Keith Kouna (+Joël Martel) – Impérial Bell, 4 novembre 2017

Keith Kouna - Photo : Jacques Boivin
Keith Kouna – Photo : Jacques Boivin

Quand après la troisième chanson de la soirée, Kouna a crié : « Bonsoir Club Soda! », on a cru que c’était une façon de piquer la foule, mais il en a remis quelques secondes plus tard et en réalisant sa méprise, il a décroché hilare; on a compris que c’était une erreur et qu’il avait visiblement encore un peu la tête dans la salle de la rue Saint-Laurent.

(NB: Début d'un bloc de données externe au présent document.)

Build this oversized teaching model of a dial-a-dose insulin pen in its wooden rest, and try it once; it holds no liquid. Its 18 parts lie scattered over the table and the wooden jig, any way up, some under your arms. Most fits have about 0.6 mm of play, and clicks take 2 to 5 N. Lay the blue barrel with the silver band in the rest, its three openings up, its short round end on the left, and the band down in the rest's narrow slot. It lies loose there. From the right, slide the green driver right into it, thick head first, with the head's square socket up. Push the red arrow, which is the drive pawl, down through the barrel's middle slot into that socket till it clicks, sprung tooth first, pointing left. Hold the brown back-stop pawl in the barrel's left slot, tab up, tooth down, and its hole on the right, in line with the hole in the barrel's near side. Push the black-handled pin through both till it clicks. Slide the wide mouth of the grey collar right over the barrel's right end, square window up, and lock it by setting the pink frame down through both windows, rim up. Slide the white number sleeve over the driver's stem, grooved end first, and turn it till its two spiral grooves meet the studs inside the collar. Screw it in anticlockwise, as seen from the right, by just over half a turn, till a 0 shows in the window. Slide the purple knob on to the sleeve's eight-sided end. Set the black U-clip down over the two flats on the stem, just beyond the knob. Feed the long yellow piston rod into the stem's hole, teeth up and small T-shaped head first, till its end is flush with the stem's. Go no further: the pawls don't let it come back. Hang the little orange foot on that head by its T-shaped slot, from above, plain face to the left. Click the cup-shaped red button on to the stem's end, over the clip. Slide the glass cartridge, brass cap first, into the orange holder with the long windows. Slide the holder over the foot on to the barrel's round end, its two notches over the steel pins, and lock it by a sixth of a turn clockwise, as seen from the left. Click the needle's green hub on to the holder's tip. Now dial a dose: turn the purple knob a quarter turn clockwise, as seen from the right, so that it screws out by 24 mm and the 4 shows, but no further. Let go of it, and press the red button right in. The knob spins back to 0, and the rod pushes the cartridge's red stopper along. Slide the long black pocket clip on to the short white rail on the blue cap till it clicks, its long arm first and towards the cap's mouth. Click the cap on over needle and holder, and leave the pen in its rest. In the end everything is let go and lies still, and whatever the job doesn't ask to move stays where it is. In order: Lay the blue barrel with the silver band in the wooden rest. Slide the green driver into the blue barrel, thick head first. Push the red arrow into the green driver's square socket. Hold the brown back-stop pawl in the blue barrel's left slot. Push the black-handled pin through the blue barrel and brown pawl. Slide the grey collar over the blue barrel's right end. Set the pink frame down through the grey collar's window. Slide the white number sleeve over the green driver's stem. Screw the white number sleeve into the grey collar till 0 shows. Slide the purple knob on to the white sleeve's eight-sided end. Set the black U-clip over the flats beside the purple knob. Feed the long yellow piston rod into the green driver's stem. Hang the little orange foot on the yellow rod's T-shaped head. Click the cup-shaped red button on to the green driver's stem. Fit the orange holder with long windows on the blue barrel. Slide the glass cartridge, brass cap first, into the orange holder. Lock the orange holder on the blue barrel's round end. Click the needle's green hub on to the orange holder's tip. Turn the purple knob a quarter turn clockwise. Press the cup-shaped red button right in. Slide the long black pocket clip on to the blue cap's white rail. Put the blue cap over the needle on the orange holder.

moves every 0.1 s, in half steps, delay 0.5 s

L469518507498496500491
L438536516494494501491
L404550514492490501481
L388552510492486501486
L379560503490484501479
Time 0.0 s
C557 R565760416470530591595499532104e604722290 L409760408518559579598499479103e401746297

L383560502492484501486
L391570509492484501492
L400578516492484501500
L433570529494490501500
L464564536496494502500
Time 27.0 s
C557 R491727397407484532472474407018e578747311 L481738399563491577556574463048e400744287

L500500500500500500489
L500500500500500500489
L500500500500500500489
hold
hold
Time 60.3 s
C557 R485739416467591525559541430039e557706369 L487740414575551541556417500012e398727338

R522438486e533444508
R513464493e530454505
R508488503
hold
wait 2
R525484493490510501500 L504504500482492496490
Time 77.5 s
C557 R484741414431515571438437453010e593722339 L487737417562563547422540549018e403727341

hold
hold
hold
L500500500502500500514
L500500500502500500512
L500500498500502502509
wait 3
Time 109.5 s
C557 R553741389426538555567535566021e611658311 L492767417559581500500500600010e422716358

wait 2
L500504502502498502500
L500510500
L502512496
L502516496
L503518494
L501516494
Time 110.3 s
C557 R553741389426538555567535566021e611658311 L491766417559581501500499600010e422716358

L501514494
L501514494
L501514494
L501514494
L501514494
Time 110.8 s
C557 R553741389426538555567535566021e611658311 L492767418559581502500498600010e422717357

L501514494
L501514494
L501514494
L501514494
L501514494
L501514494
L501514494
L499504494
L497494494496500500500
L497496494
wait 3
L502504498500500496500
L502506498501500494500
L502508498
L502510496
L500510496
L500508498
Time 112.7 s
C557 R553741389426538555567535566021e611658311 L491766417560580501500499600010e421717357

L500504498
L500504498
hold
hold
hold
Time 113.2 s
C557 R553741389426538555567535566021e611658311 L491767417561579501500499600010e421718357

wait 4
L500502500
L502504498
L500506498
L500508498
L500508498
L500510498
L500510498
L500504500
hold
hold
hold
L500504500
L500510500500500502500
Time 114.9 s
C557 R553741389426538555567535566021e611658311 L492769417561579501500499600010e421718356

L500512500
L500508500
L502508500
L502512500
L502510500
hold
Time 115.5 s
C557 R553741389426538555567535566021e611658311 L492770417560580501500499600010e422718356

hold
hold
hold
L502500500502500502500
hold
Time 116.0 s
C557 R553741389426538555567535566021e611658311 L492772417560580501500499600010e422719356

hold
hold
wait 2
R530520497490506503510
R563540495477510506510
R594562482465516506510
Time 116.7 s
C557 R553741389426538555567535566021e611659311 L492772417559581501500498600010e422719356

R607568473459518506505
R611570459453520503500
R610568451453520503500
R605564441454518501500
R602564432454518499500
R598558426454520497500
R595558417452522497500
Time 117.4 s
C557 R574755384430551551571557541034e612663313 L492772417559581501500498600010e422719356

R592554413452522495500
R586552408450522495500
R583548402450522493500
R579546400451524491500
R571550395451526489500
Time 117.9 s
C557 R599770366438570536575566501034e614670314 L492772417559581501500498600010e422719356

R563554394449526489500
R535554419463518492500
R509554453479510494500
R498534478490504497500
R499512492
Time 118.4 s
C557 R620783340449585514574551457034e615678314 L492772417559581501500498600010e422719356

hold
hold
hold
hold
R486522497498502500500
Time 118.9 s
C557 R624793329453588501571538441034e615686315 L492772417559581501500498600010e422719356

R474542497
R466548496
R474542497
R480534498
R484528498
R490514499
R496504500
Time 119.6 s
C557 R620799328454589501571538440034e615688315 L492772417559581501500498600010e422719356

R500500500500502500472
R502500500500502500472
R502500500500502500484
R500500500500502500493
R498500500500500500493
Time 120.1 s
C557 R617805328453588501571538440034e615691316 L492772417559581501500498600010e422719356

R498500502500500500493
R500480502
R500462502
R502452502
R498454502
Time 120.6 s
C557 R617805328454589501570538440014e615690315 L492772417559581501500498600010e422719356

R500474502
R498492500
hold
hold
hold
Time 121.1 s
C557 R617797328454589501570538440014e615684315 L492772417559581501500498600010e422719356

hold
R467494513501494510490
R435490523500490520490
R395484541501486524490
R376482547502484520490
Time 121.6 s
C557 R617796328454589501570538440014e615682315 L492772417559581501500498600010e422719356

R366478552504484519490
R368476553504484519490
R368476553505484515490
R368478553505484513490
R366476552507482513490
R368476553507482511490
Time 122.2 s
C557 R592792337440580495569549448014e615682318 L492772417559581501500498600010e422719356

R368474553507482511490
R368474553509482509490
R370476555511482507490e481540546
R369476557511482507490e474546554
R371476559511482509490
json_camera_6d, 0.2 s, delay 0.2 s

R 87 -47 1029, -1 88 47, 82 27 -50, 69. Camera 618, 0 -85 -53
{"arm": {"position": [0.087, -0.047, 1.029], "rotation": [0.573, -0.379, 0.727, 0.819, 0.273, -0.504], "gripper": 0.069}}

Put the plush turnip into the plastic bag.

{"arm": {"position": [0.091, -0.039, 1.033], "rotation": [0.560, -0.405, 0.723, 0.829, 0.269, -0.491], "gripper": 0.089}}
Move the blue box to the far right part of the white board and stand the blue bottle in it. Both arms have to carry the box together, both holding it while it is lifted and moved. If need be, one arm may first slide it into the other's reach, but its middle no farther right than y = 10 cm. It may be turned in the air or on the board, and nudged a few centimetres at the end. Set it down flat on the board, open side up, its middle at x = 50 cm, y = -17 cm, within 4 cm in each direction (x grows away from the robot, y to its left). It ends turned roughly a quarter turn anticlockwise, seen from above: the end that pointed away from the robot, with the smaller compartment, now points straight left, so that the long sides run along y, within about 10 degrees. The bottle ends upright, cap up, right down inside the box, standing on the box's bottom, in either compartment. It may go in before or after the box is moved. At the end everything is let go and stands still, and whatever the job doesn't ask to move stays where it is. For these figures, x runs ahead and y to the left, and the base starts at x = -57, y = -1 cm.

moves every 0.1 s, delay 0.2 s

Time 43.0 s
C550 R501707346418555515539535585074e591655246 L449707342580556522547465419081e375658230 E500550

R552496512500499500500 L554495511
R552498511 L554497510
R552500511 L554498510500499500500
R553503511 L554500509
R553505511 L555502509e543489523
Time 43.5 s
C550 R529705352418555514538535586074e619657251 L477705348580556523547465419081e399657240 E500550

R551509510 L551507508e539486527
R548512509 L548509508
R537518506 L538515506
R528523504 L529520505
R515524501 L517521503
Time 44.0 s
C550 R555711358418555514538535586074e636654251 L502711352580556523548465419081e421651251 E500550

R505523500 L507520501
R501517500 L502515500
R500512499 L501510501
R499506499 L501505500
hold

C’est devenu un des trois « running gags » de la soirée aux côtés d’André Arthur, à qui il a dédié la fabuleuse Shérif, ainsi que du troisième lien, crié ironiquement (il va sans dire) entre quelques chansons pour cette soirée préélectorale.

C’est la très « bérurière » Vache qui ouvrait la soirée et malgré toute la puissance sonore, on pouvait légitimement s’inquiéter pour la voix de Kouna. À l’entendre, on pouvait craindre qu’il peinerait à passer la soirée tant il semblait avoir tout gueulé au lancement à Montréal. Heureusement, tel un surhumain, non seulement la voix a tenu le coup, mais la performance enflammée, malgré quelques erreurs çà et là, a sans aucun doute comblé la foule de fidèles présente à l’Impérial. Au parterre, on était d’ailleurs à même de constater que l’album Bonsoir Shérif avait fait son chemin jusqu’aux oreilles des fans, ceux-ci chantant vieux classiques et nouvelles pièces tout au long de la soirée.

Keith Kouna – Photo : Jacques Boivin

Ce qui frappe après ce généreux concert de plus de deux heures, c’est l’efficacité de la discographie de Kouna. Il peut passer d’agressives chansons à l’âme punk (Entre les vagues, Comme des macaques, Madame), à des tounes rock truffées d’agréable vers d’oreilles (Tic Tac, Poupée, La Joyeuse), à des pièces groovy (Congo, Doubidou – cette dernière chantée avec l’aide d’une foule enthousiaste) pour ensuite puiser dans ses ballades mélancoliques (Labrador, Napalm, Berceuse ou Batiscan). Ça donne un concert varié et riche en émotions diverses. On aime le côté ras-le-bol social de la proposition, mais aussi la touche poétique de la riche plume de Keith Kouna.

Si visuellement la proposition n’a rien d’éclaté, de sobres projections des musiciens sur six écrans rectangulaires, le groupe en fait bien assez côté énergie pour maintenir l’attention malgré le marathon musical. Parmi les très bons moments, il faut noter la très sentie performance solo d’Anna, la très punk Marie et ses paroles acerbes: « les humains c’est de la merde », chantées en coeur, ça fonctionne pas à peu près! Il y a aussi eu cette brillante performance de Kouna et son guitariste Martien Bélanger sur la maintenant classique Le tape. Bref, Keith Kouna, une valeur sure depuis déjà un bon bout de temps, a confirmé qu’on passe systématiquement une belle soirée en sa compagnie; imaginez lorsque le spectacle sera bien rodé…

Joël Martel – Photo : Jacques Boivin

En première partie, Joël Martel a présenté ses chansons volontairement brouillonnes et absurdes devant une foule interloquée qui observait le curieux personnage affublé d’un chapeau de pirate chanter à propos de légendes amérindiennes (Ouananiche ou hot-dog), du fait d’être « feeling » et autres sujets aux tendances absurdes. Si le pouvoir de réécoute me semble limité, on ne pourra pas lui reprocher de ne pas être divertissant.